Days

On my best days I’m a storm
blowing through the world,
knocking down anything
which blocks my path
or raining down my love

On my worst days
I am a disaster
A mess of a human
all emotion, tragedy, and darkness
A tsunami swallowing cities whole

But everyday, I’m still me
whether the world sees it
I won’t break to make others ok
All that does is kill my storm
but doesn’t calm my seas

✨Deferential Devil✨

Stoic

They said
“You don’t react to much”

As a woman, my reactions are considered;
loud, hostile, weak, unfriendly, emotional,
ridiculous, stupid, too much, disruptive,
and always over the top

As an abuse survivor, non reaction
means no adverse action
and often
Stoicism equals life

✨Deferential Devil✨

Nothing

I never said…
his support thrilled me
or how I adored his laugh
that he made my heart quiver
and made my spine shiver
How I missed his presence
when he was busy
and that I, who hates phones,
wanted to speak all day
But I was too afraid,
said nothing
and now that’s what I hold

✨Deferential Devil✨

Fantasy

My heart longs sometimes
unbidden and soulfully,
for the days, but especially the people
whose creativity made everyday
feel everlasting and fantastical
The magic, mayhem, and laughter
spun by their fingertips
will forever remain
in the shadows and rafters
of a tavern in a mystical land
and deep within my heart

✨Deferential Devil✨

Fucked

Musings on an interaction:

Our society is so fucked up, that when I told a friend what I desired in a (male) partner, I was told I was asking too much.

“Too much” included: someone I’m sexually attracted to, nice and makes me laugh, a guy who takes care of himself—isn’t careless with his mental health and physical health, but which doesn’t mean he’s a bodybuilder/buff-, doesn’t treat me like a sex toy (i.e. constant one sided sexual interactions), and not abusive.
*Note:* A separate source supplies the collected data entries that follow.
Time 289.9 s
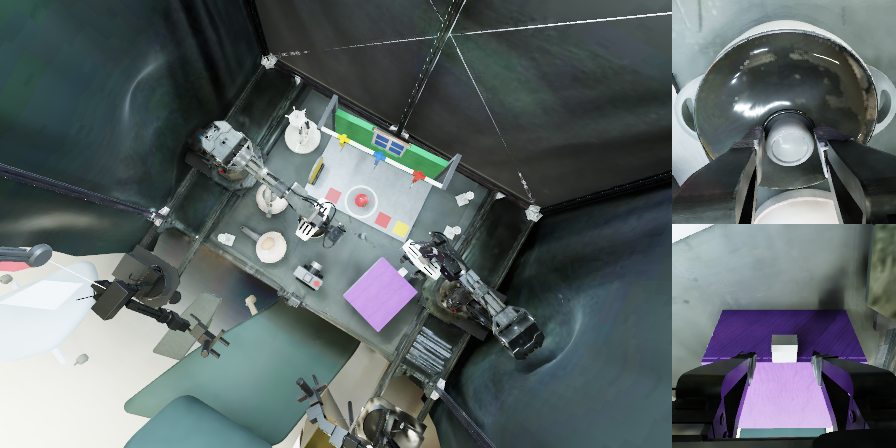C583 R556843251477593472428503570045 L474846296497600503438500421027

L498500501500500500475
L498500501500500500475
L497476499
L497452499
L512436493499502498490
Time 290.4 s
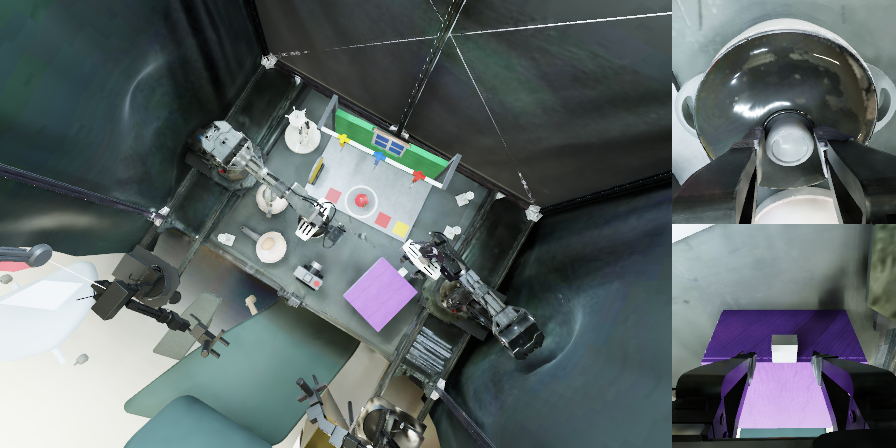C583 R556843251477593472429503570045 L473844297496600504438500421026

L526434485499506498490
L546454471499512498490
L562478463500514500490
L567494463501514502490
If that’s reaching for the stars, I’ll reach for the fucking stars. If I never meet a man like that, so be it. I’m happy alone too.
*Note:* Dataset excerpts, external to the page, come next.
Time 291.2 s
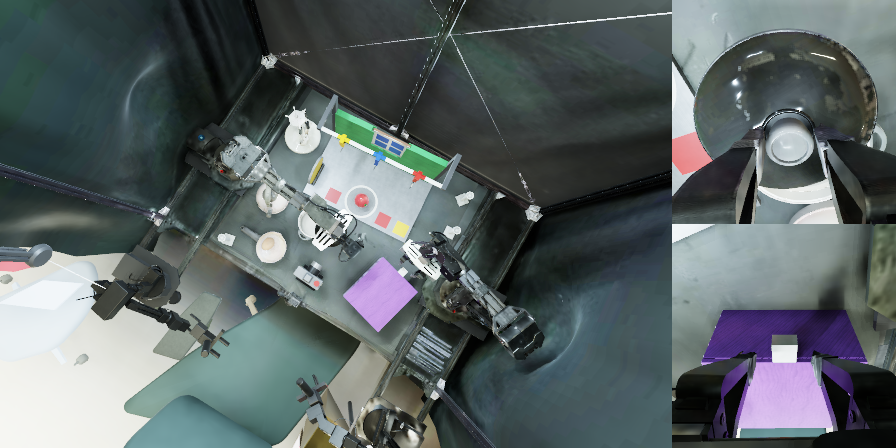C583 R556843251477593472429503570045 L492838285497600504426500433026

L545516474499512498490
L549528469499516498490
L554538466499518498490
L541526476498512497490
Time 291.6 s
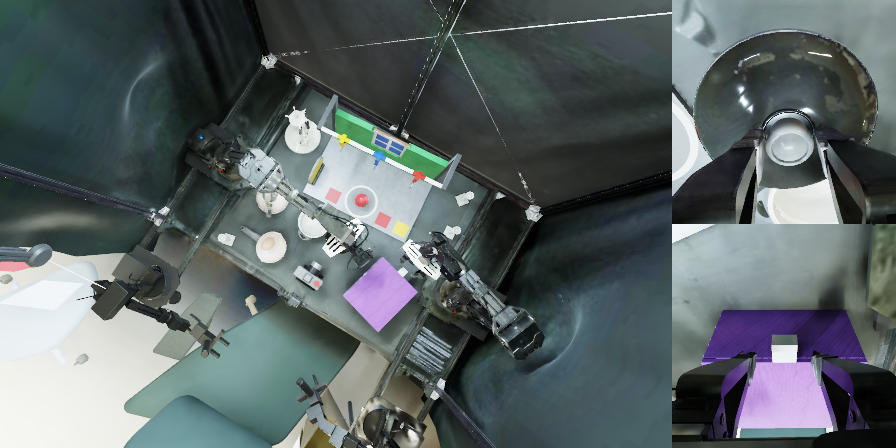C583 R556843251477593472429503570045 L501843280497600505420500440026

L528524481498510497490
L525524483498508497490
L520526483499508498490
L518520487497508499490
The most messed up thing about this, is the idea that a man like this doesn’t exist, or that he’s so rare, I’ll never meet him. Honest, loving, attractive, and fun guys exist who don’t expect sex dolls for a partner. And lets not forget that attraction is in the eye of the beholder, and people are attractive for their personality and thoughts as much as, if not more, than their physical shell. Hold out for the right one and love yourself until then.